The planet downloads are available in pbf: https://planet.openstreetmap.org/pbf/

I think this is saying you can apply the daily/hourly diffs to pbf, but I'm not sure I'm reading it correctly: https://wiki.openstreetmap.org/wiki/Planet.osm/diffs#Using_the_replication_diffs

This makes it seem like diffs can be appended at the end of the file, which seems like you'd need to read the entire file to get the true state of any node/object?
https://wiki.openstreetmap.org/wiki/PBF_Format#What_are_the_replication_fields_for?

I don't understand enough about these formats or how the generator works to know if they'd be compatible.
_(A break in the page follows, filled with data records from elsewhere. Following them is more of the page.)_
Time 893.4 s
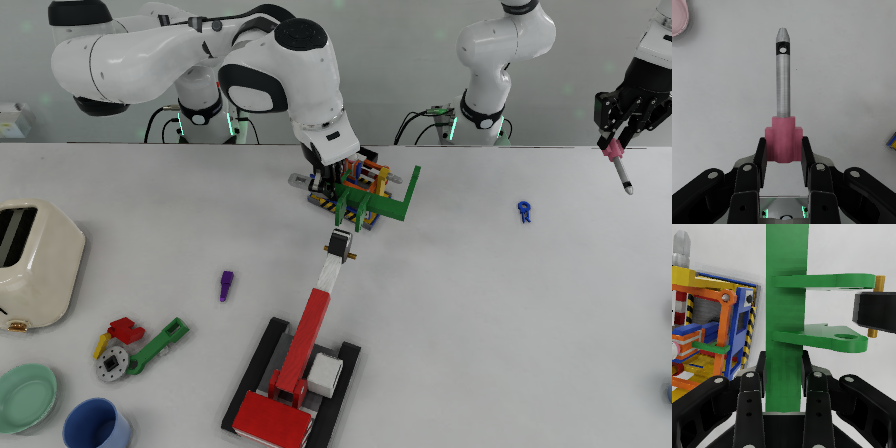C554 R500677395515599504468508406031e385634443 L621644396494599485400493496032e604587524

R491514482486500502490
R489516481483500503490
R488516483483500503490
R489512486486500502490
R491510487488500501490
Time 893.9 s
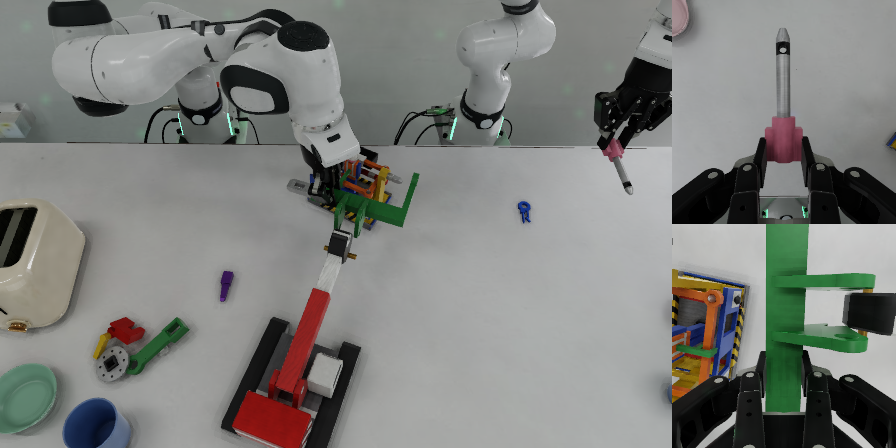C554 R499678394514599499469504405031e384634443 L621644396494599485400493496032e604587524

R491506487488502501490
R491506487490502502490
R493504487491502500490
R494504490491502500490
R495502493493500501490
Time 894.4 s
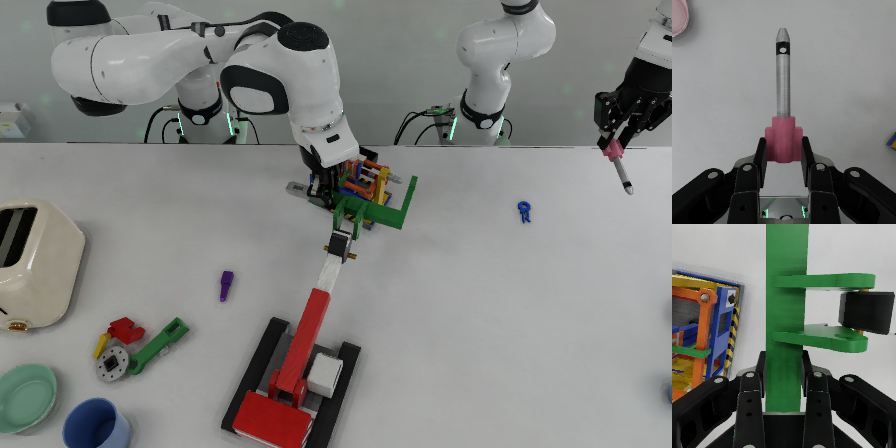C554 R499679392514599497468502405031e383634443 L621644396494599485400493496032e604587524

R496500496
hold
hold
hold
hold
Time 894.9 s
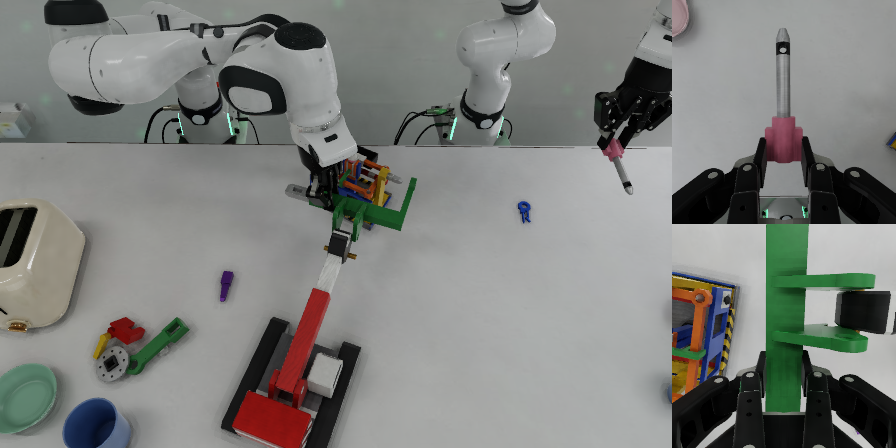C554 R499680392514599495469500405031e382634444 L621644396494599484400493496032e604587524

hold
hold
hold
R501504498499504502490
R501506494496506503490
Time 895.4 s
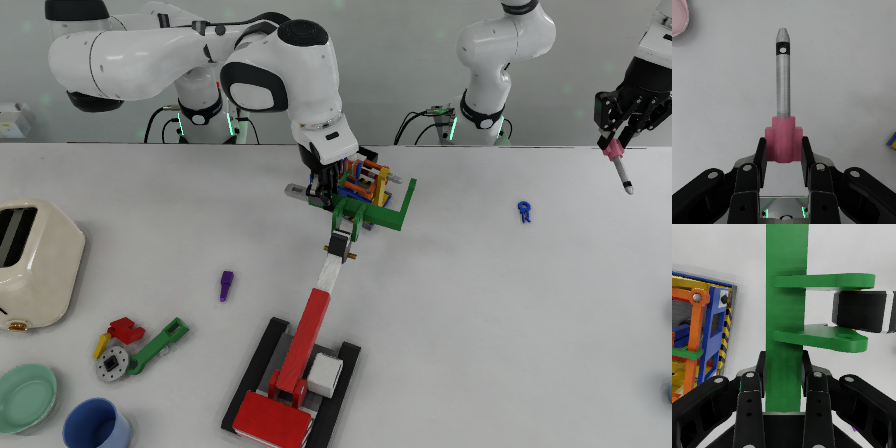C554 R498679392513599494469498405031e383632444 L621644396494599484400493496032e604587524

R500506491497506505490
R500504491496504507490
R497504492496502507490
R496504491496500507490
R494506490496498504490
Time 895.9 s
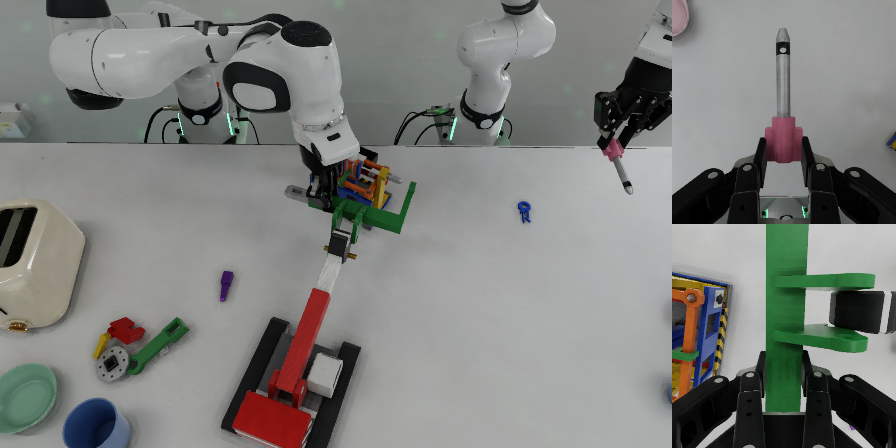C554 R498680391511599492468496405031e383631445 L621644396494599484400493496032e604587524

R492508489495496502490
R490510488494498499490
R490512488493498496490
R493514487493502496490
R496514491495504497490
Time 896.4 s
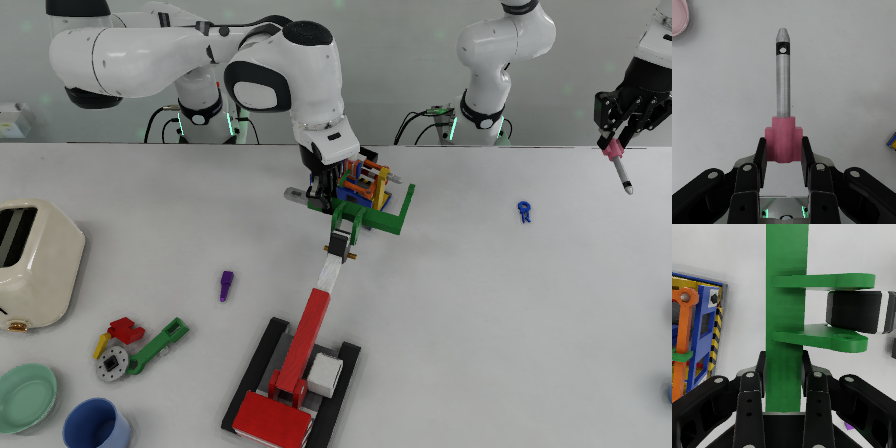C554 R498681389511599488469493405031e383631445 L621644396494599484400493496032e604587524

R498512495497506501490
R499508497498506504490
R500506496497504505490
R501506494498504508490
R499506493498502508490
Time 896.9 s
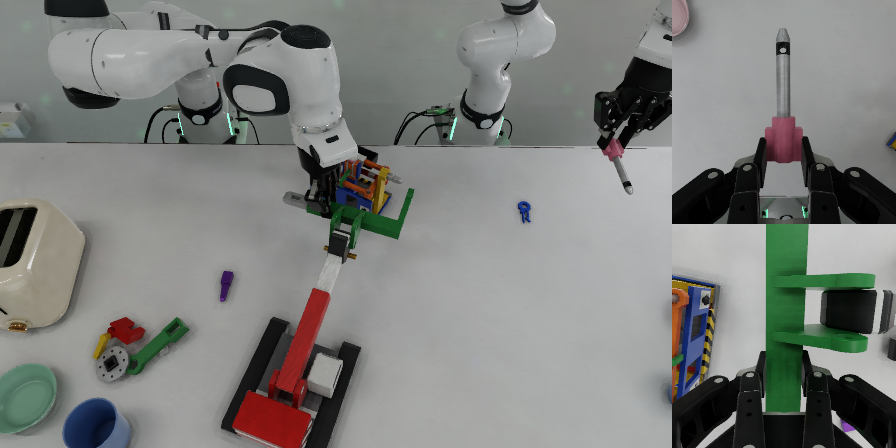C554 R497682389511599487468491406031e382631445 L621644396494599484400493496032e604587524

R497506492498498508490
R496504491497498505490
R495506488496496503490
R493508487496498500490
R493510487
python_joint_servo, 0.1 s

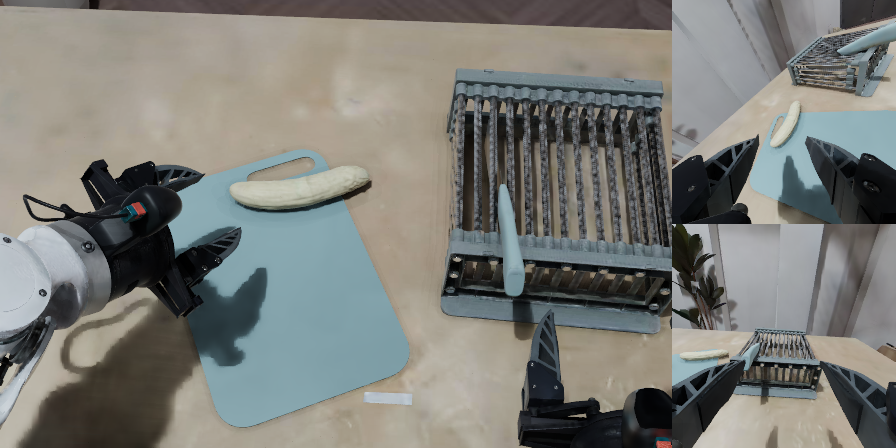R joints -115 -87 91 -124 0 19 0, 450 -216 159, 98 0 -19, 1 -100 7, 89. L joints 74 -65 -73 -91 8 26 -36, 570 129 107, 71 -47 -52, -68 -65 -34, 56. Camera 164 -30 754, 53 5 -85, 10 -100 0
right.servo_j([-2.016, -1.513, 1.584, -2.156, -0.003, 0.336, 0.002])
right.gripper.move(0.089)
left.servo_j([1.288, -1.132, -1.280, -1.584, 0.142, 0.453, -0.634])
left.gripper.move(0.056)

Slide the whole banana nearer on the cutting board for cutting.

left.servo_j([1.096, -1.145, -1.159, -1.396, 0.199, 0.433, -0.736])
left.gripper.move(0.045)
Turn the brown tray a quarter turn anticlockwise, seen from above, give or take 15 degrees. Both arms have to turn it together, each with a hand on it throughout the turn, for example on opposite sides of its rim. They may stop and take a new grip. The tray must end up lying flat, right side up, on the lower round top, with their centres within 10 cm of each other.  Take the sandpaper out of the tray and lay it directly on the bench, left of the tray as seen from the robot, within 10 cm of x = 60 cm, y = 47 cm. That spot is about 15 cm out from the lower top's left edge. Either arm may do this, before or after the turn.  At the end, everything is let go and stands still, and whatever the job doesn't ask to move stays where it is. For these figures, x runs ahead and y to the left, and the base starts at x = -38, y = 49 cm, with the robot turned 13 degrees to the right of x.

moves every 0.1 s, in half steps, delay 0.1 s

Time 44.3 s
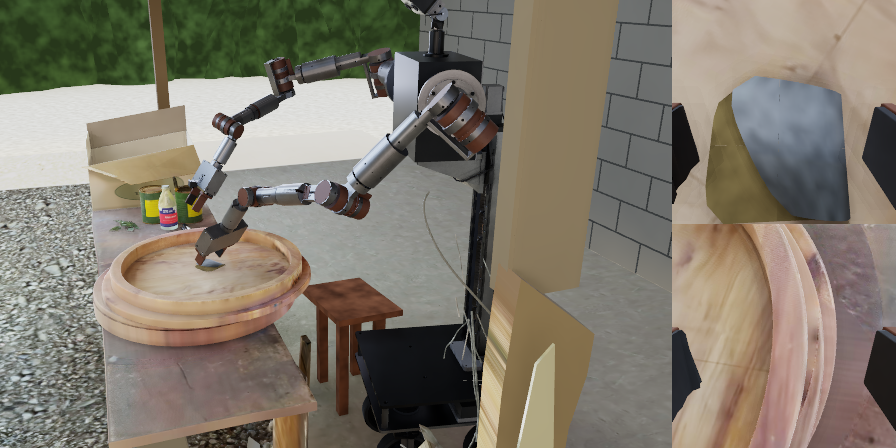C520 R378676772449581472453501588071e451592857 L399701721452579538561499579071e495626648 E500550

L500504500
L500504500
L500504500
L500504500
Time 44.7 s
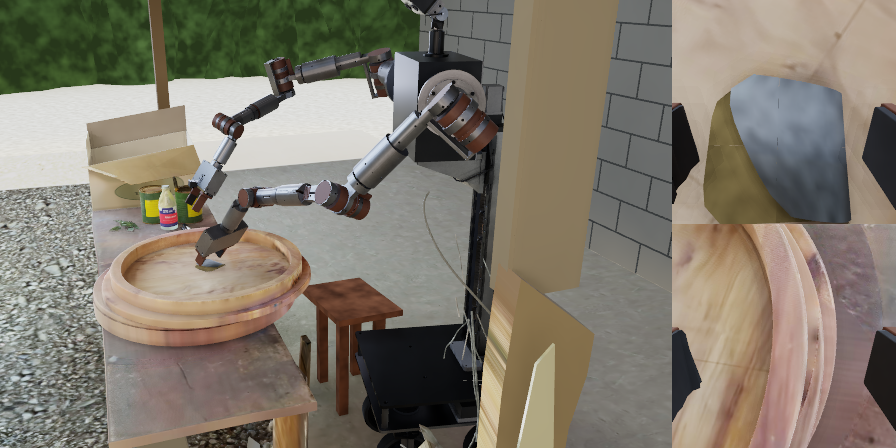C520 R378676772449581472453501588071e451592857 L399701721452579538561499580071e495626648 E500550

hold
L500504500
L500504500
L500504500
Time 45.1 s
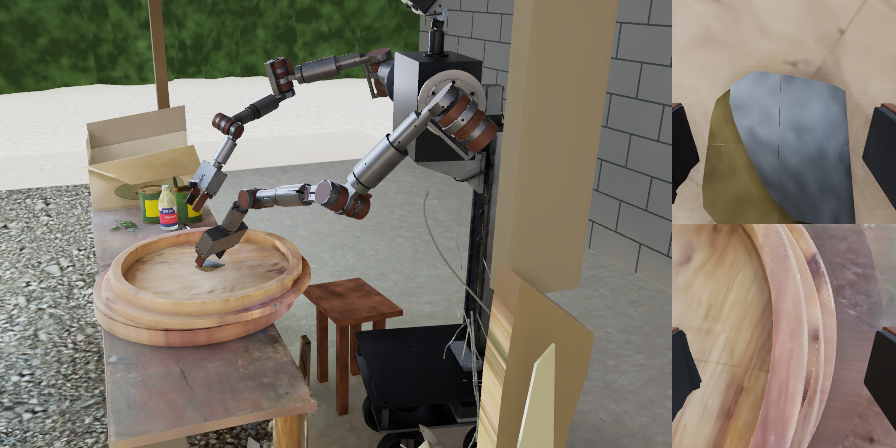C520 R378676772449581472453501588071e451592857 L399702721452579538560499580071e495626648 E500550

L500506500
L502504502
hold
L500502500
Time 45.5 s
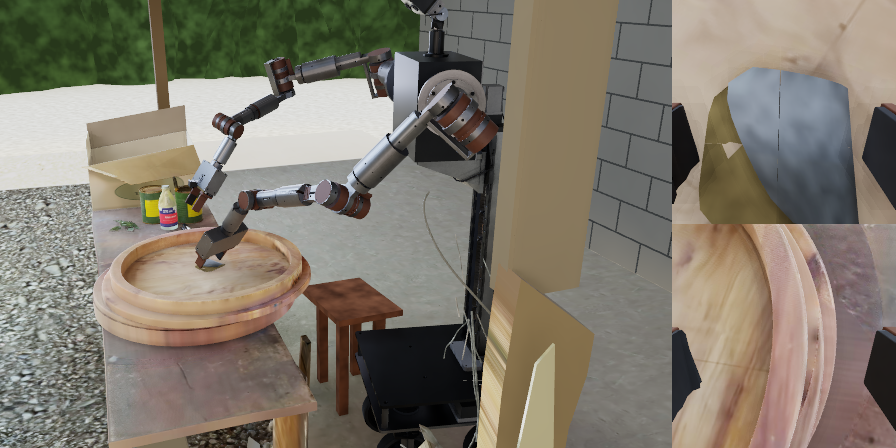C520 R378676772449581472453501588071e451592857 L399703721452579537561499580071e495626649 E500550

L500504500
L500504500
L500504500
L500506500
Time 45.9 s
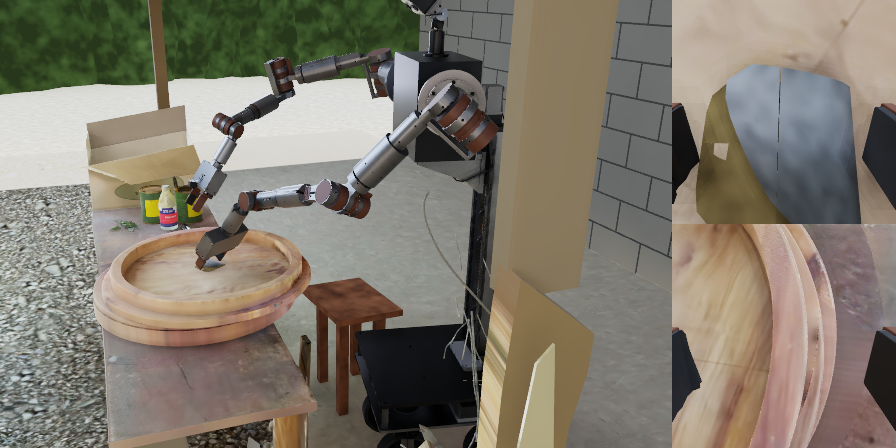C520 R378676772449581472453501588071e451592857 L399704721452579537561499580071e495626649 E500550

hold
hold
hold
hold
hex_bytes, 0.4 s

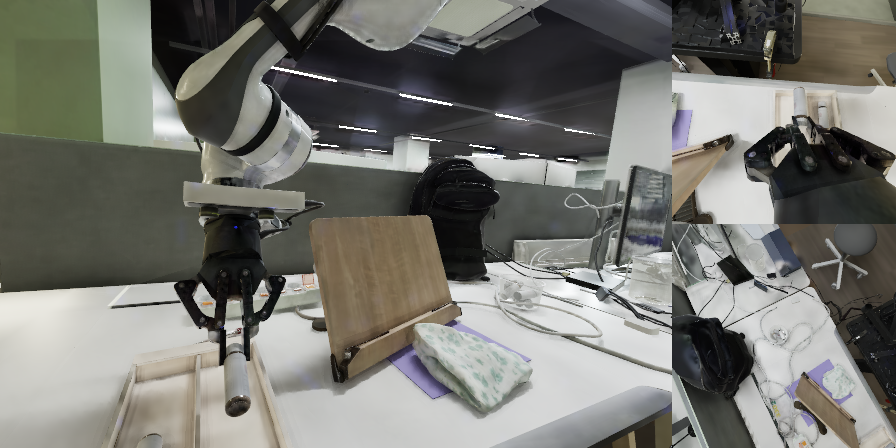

biodranik · 2023-06-02T13:21:44Z

That's why we use o5m. It is suitable for incremental updates, and osmupdate tool creates a new planet.o5m file automatically by applying these updates.

newsch · 2023-06-02T13:30:21Z

It looks like osmupdate supports pbf for the same thing, but I don't understand how that works

biodranik · 2023-06-02T21:12:33Z

Tested, it works for pbf too. Cool! The whole planet can be stripped to 58gb:
"$OSMUPDATE" -v --drop-authors --drop-version --hash-memory=16000 planet-230529.osm.pbf planet-updated.osm.pbf

newsch · 2023-06-05T21:13:33Z

Alright, here's what I've learned from comparing the html outputs:

The simplifying step of the python and the rust versions give comparable output (proper minification is still needed), but the html that the python gets from the api is much more simple than I expected.

It uses the Extracts API, which strips most of the markup.

The html in the dumps on the other hand seem much closer to the content in a complete article. Size-wise the dump html is around 10x the size of that of the extracts for the subset I looked at.

To get to parity with that output, we'll need to add additional steps to the html processing to remove:

mw-specific tags and attributes
links
images
info boxes

This is doable, it will involve some more exploration of what exactly to match on.

I'll make issues for that and the minification.

biodranik · 2023-06-06T00:23:28Z

Minification is not a blocker and can be done later, if necessary. It would be great to compare final mwm sizes, AFAIR, some compression is used there.

Showing images for those who wants them, and maybe leave links too may be a good idea.

newsch · 2023-06-06T13:36:33Z

Minification is not a blocker and can be done later, if necessary.

👍

It would be great to compare final mwm sizes, AFAIR, some compression is used there.

Good point. I've seen the compression referenced in text_storage.hpp.
I'll look into doing this locally.

Showing images for those who wants them, and maybe leave links too may be a good idea.

I know that's a goal, but right now the links/images are all relative urls so they'll still need some processing.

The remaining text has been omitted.